Generating inputs for BEELINE
BoolODE provides additional scripts, located in scripts/, to
process simulation output for use with BEELINE.
Compute Pseudotime using Slingshot
Note
runSlingshot.py requires the Slingshot Docker container. Please make sure Docker has been set up and the container has been built.

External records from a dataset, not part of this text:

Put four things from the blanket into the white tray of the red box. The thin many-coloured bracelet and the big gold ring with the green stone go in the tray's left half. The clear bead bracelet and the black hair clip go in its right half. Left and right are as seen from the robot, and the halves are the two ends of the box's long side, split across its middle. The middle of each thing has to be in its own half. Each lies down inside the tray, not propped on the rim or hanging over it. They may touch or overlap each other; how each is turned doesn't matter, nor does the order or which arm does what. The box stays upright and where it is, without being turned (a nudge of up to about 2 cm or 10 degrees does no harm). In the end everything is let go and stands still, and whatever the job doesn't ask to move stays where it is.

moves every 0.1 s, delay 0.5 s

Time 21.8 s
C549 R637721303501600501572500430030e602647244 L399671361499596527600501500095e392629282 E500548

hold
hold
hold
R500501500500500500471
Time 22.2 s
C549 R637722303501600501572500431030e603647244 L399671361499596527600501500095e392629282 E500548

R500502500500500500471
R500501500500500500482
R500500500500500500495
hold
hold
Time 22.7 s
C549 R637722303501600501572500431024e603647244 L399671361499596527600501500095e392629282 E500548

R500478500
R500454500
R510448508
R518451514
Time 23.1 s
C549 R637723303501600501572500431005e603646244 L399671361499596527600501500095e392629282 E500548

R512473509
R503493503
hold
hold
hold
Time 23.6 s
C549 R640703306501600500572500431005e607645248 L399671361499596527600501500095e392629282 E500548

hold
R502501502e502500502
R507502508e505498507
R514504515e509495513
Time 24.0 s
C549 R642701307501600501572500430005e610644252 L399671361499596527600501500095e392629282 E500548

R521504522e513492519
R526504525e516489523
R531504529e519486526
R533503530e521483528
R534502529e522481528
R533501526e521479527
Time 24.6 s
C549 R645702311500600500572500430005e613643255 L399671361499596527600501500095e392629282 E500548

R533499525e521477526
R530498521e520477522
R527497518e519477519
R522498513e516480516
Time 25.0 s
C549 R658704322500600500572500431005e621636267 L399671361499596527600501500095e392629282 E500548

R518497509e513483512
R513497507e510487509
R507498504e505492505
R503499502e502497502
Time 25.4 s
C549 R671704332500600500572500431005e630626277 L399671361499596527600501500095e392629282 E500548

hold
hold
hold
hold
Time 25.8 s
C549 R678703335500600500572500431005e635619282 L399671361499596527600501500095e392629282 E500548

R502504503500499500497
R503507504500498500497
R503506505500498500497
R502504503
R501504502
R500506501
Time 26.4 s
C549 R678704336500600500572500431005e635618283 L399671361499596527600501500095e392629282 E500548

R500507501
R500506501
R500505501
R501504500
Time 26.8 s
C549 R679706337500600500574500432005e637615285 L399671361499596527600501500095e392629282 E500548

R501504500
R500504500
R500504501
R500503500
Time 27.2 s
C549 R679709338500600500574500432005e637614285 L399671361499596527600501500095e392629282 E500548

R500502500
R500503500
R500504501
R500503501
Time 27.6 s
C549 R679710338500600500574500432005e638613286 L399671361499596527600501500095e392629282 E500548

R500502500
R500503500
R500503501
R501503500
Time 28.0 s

Slingshot computes pseudotime trajectories for a given dataset by
first carrying out dimensionality reduction, then carrying out
k-means clustering on the low dimensional embedding in order to
compute trajectories. The number of clusters expected depends on the
features of the dataset. For instance, a dataset with two steady state
clusters should be specified with --nClusters 3, specifying an
additional initial state cluster.
runSlingshot.py takes the following command line arguments:
-h, --help show this help message and exit
--outPrefix=OUTPREFIX
Prefix for output files.
-e EXPR, --expr=EXPR Path to expression data file
-p PSEUDO, --pseudo=PSEUDO
Path to 'pseudotime' file generated by BoolODE
-c NCLUSTERS, --nClusters=NCLUSTERS
Number of expected clusters in the dataset.
--noEnd Do not force Slingshot to have an end state.
-r PERPLEXITY, --perplexity=PERPLEXITY
Perplexity for tSNE.
Note
runSlingshot.py requires a ‘pseudotime’ file passed
using the --pseudo option. This file should contain the
actual simulation time from BoolODE, which can then be used
to compare the quality of the inferred trajectory with the
actual simulation time values. This file is NOT required by
Slingshot itself.
Generate dropouts from expression data
In order to mimic real single-cell expression datasets, BoolODE
includes genDropouts.py which implements dropouts as described in
the paper, by dropping expression values below DROP_CUTOFF using a
probability of DROP_PROB. This script samples NCELLS from the
columns in the expression dataset EXPR, and will throw an error if
the number is greater than the number of columns.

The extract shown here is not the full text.